Rather, it is the risk of wearying the public that the judge needs to fear. Even if he discovers unequivocal evidence of wrongdoing in government, his inquiry by its very nature is likely to release that evidence in dribs and drabs - first in claims made at public hearings by business people, then in half-hearted rebuttals by civil servants and ministers, and finally in the text of his report. That report may not appear until next year, if talking to the witnesses takes a little longer than expected; by then, readers of newspapers and viewers of television may be so heartily fed up with the affair that Lord Justice Scott's conclusions will not receive the attention they deserve. That was the fate that befell Lord Justice Bingham's report late last year on the BCCI affair.

If what the judge's small staff say is right, he is already aware of the importance of this issue. The paradox, however, is that the public sessions of the inquiry are merely the tip of the iceberg. Lord Justice Scott has already received much of the evidence he needs: 85,000 pages of documents from different government departments and companies, which will keep him busy for almost nine months even if he glances at each page only for a minute. The readiness with which the Government has granted his requests for written information suggests a tactic worthy of Yes, Minister's Sir Humphrey: having failed to starve Lord Justice Scott of information with a tight definition of the public interest, it now seems determined to give him indigestion by sending too much.

In less experienced hands, that might be a danger. But the judge has already made a promising start on the job. He has won a preliminary skirmish with the Cabinet Secretary over what evidence should be given secretly, and what in public; he can reassure witnesses who fear prosecution by showing them the formal immunity offered to them at his prompting by the Attorney-General; and he has at least a fair chance of receiving straight answers from civil servants, now that they have been told by the Government that they may tell him the truth - even if by doing so, they will tarnish the reputations of ministers.

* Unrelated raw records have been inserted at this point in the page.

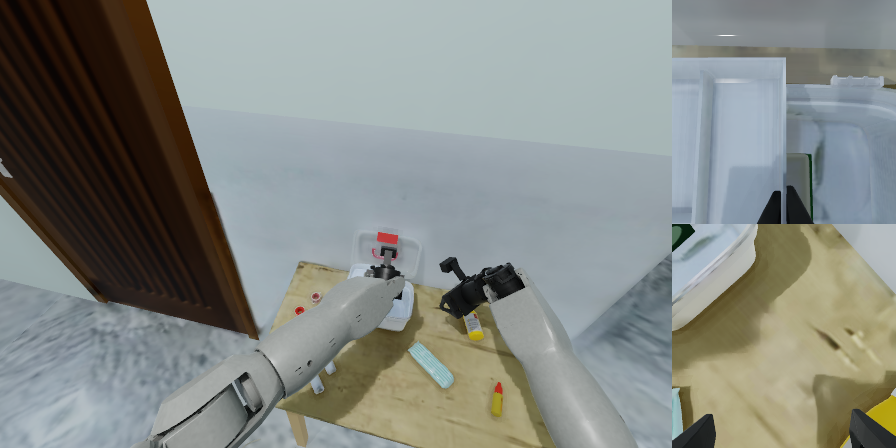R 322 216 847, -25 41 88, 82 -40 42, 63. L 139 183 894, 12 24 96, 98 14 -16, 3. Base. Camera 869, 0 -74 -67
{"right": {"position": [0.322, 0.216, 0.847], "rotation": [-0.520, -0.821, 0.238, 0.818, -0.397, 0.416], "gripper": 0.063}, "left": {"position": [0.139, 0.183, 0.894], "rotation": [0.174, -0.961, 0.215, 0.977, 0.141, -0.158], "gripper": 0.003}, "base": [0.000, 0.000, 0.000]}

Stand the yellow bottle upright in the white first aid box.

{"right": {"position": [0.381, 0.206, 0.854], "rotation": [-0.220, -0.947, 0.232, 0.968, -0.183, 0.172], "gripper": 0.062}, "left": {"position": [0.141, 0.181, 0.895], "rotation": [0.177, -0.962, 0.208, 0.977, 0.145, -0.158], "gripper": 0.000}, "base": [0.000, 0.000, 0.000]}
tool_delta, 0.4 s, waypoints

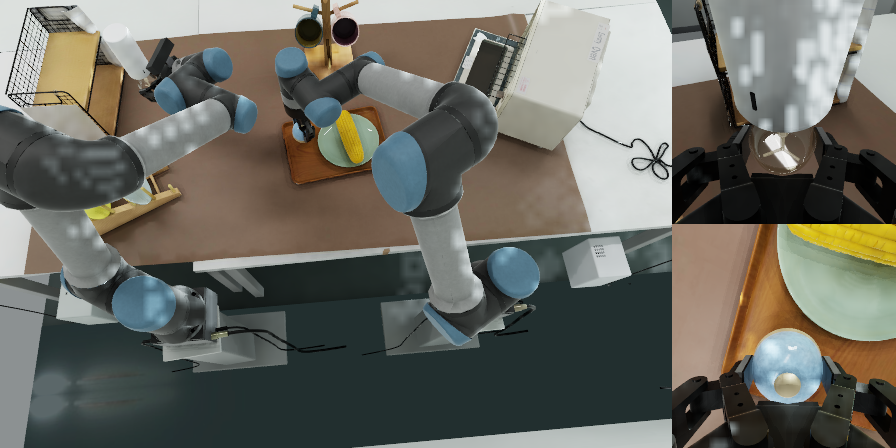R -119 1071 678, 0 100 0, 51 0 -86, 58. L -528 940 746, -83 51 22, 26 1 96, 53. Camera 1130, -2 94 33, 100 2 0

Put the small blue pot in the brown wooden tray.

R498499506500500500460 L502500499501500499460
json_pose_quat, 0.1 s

On one point - the question of what evidence to hear in public - Lord Justice Scott will have to be particularly sensitive. Because part of the scandal that he has been called in to analyse is about the apparent misuse of 'public interest' as a reason for withholding information on the Matrix Churchill affair, it would be absurd if his inquiry were to allow senior civil servants or ministers to perform the same trick when they are called to give evidence. The judge should follow a clear principle: except where lives would be put at risk by disclosure, all evidence - written and oral - should be made public.